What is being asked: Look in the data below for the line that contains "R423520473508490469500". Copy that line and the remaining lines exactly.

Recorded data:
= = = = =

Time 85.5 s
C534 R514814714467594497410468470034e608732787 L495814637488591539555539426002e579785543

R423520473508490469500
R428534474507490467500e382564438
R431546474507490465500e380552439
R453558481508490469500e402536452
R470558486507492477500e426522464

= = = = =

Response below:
R423520473508490469500
R428534474507490467500e382564438
R431546474507490465500e380552439
R453558481508490469500e402536452
R470558486507492477500e426522464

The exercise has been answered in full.